Texas is next on the list of states that gets driven through. It's one hundred and seventy six miles across the pan-handle. Amarillo is smack dab in the middle of it too. Literally out in the middle of no-where. Texas, though, has a few things that really stand out: First off is how flat it is. You can see for MILES and MILES.
The Leaning Tower of Britten, Groom, TX. This was intentionally done as a tourist attraction.
The Cross of our Lord Jesus Christ Ministries in Groom, TX. Over the years I've seen a couple more of these pop up (one in Illinois). I've spent the night in the parking lot a couple of times.
Not a tree to be seen!
Welcome to Amarillo.
The Cadillac Ranch on the west side of Amarillo, not too terribly far from Helium.
Must be around Mile 16 on I-40 in Texas. It's the first time that the land isn't flat and starts to have some character. Looking north, it's as if some huge animal started digging in the ground as far as one can see.
Welcome to New Mexico. It's about three hundred and seventy five miles across on I-40.
To'hajiilee, New Mexico - I've never been able to figure out how to pronounce this.
The scenery starts getting prettier and prettier as you get farther west in New Mexico.
A few miles west of Santa Rosa, New Mexico.
The Zuni-Bandera volcanic field in New Mexico.

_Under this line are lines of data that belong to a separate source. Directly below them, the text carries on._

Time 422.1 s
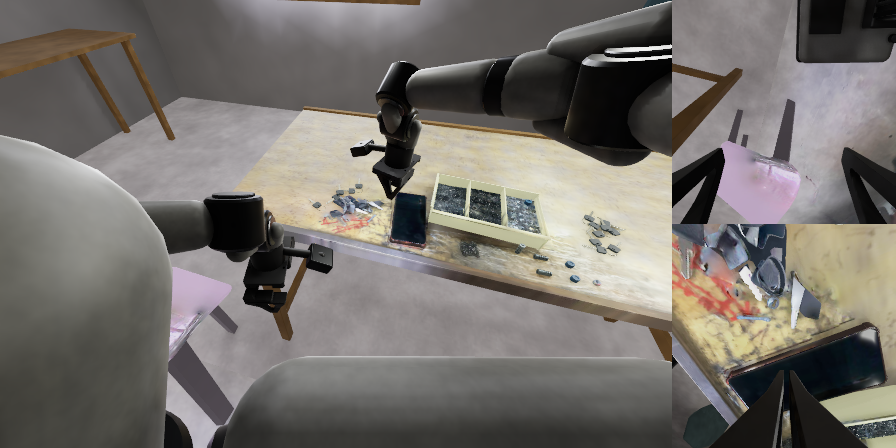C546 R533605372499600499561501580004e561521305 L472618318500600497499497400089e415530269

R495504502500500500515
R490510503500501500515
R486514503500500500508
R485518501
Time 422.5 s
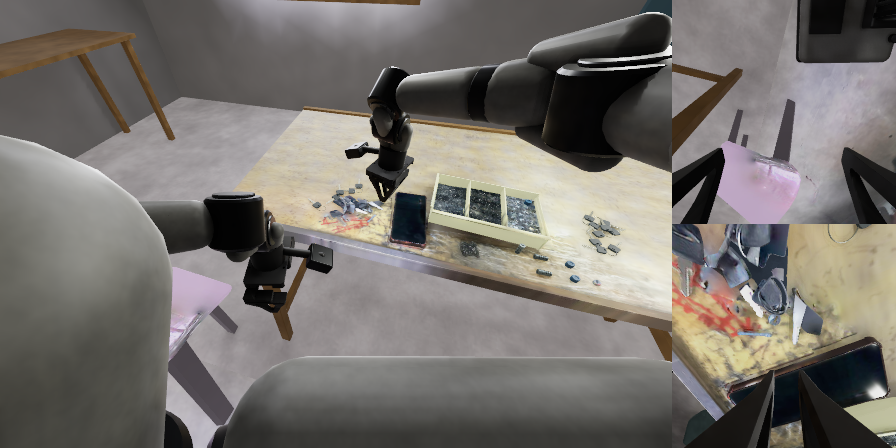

More beautiful scenery along I-40.
Welcome to Arizona! This is the Yellowhorse Trading Post.
Just west of Lupton, Arizona on the south side of I-40.
The train tracks and I-40 follow each other for miles and miles. I've seen people riding in box cars - have actually been able to get a couple to wave back at me over the many times I've made this trek.
The Painted Desert and Petrified Forest National Park attractions.
The Hopi Travel Plaza - this was home for me one night when my van had mechanical problems. Went to sleep with it looking similar to the picture below and woke up to it being covered in about a foot of snow.
The scenery just gets better and better as you head west.
Humphreys Peak, the 12,643 foot tall dormant volcano that Flagstaff sits just south of.
This gives an idea of what it takes to drive from Cincinnati to Phoenix. I did this many times over the years.
Close to where the MDR race was held - this is just west of El Centro, Kommifornia
The pits near Plaster City. We were here for a race but had some issues. Here's the story of a race that didn't happen.
Ronnie Ryerson, the developer and producer of Revolution Racing Shocks - what's on the car. He was turning knobs and making things work better.
My buddies Brian on the left and James on the right.
Part of the MDR course.
Headed towards the Salton Sea.
Like the sign says, "Welcome to the Salton City"
The ground around the sea is kinda weird.
James picking through the dirt.
The Salton Sea shore line.
There were fish skeletons everywhere along the shore line. Stuff doesn't decompose with all the salt.
I guess this is the end of one of my jaunts out west.